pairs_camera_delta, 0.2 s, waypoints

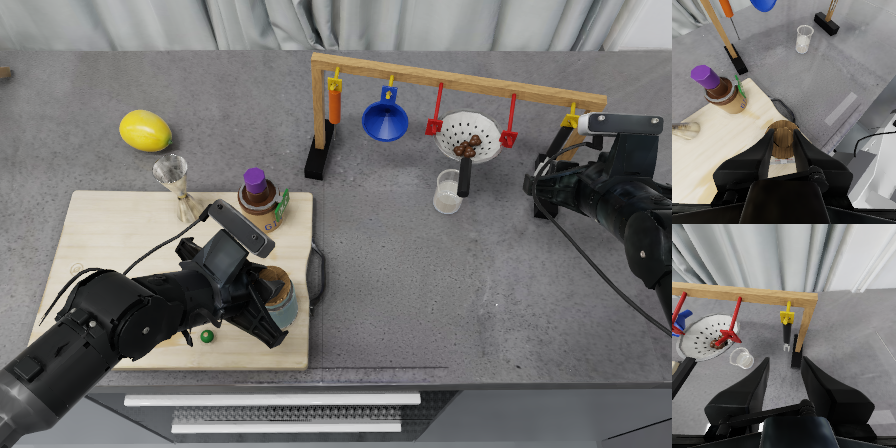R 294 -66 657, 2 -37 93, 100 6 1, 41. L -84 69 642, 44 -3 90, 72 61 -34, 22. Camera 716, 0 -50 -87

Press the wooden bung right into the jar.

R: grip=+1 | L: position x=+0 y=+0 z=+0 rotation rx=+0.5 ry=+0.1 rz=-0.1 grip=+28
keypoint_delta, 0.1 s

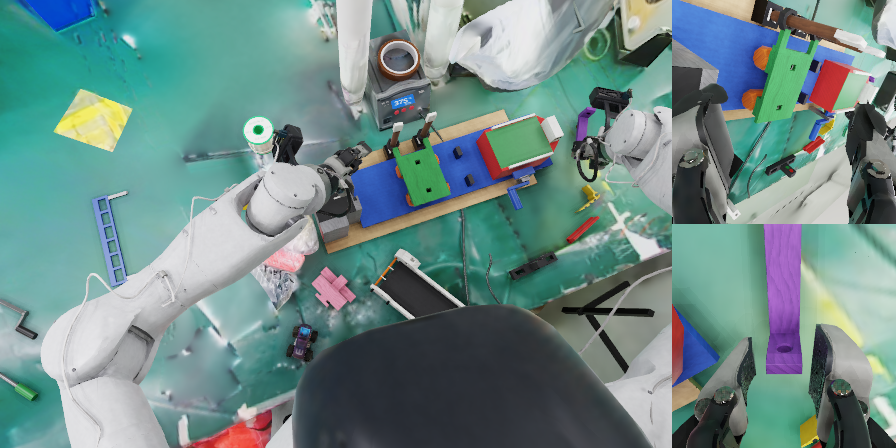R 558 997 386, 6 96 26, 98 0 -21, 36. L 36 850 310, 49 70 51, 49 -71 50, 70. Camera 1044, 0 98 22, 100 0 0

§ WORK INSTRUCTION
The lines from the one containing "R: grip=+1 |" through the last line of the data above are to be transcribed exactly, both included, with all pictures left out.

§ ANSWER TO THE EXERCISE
R: grip=+1 | L: position x=+0 y=+0 z=+0 rotation rx=+0.5 ry=+0.1 rz=-0.1 grip=+28
keypoint_delta, 0.1 s

R 558 997 386, 6 96 26, 98 0 -21, 36. L 36 850 310, 49 70 51, 49 -71 50, 70. Camera 1044, 0 98 22, 100 0 0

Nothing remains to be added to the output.